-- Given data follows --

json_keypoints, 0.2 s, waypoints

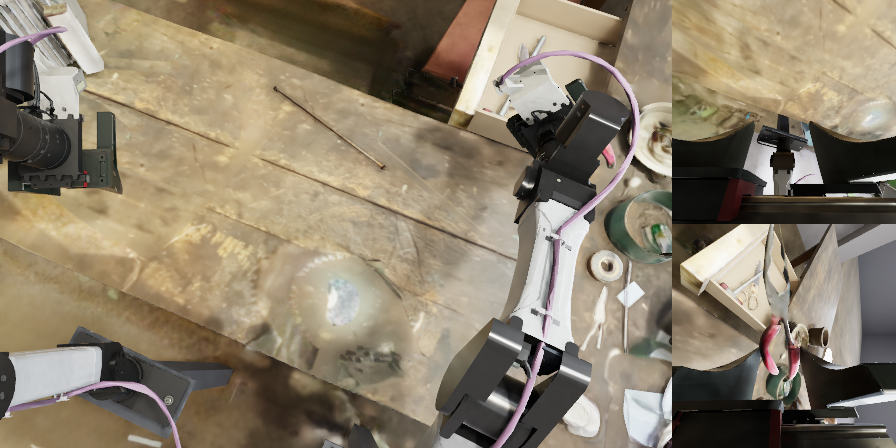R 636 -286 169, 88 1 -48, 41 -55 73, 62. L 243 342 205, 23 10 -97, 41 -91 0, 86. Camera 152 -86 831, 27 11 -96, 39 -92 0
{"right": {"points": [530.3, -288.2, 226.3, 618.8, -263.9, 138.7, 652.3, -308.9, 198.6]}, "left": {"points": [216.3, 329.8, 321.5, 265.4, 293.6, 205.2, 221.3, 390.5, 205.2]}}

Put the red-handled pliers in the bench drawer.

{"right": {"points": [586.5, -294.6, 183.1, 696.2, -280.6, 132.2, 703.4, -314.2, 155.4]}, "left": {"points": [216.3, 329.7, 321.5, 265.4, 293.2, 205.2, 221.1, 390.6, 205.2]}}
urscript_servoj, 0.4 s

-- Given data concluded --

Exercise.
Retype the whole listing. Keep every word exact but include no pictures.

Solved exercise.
json_keypoints, 0.2 s, waypoints

R 636 -286 169, 88 1 -48, 41 -55 73, 62. L 243 342 205, 23 10 -97, 41 -91 0, 86. Camera 152 -86 831, 27 11 -96, 39 -92 0
{"right": {"points": [530.3, -288.2, 226.3, 618.8, -263.9, 138.7, 652.3, -308.9, 198.6]}, "left": {"points": [216.3, 329.8, 321.5, 265.4, 293.6, 205.2, 221.3, 390.5, 205.2]}}

Put the red-handled pliers in the bench drawer.

{"right": {"points": [586.5, -294.6, 183.1, 696.2, -280.6, 132.2, 703.4, -314.2, 155.4]}, "left": {"points": [216.3, 329.7, 321.5, 265.4, 293.2, 205.2, 221.1, 390.6, 205.2]}}
urscript_servoj, 0.4 s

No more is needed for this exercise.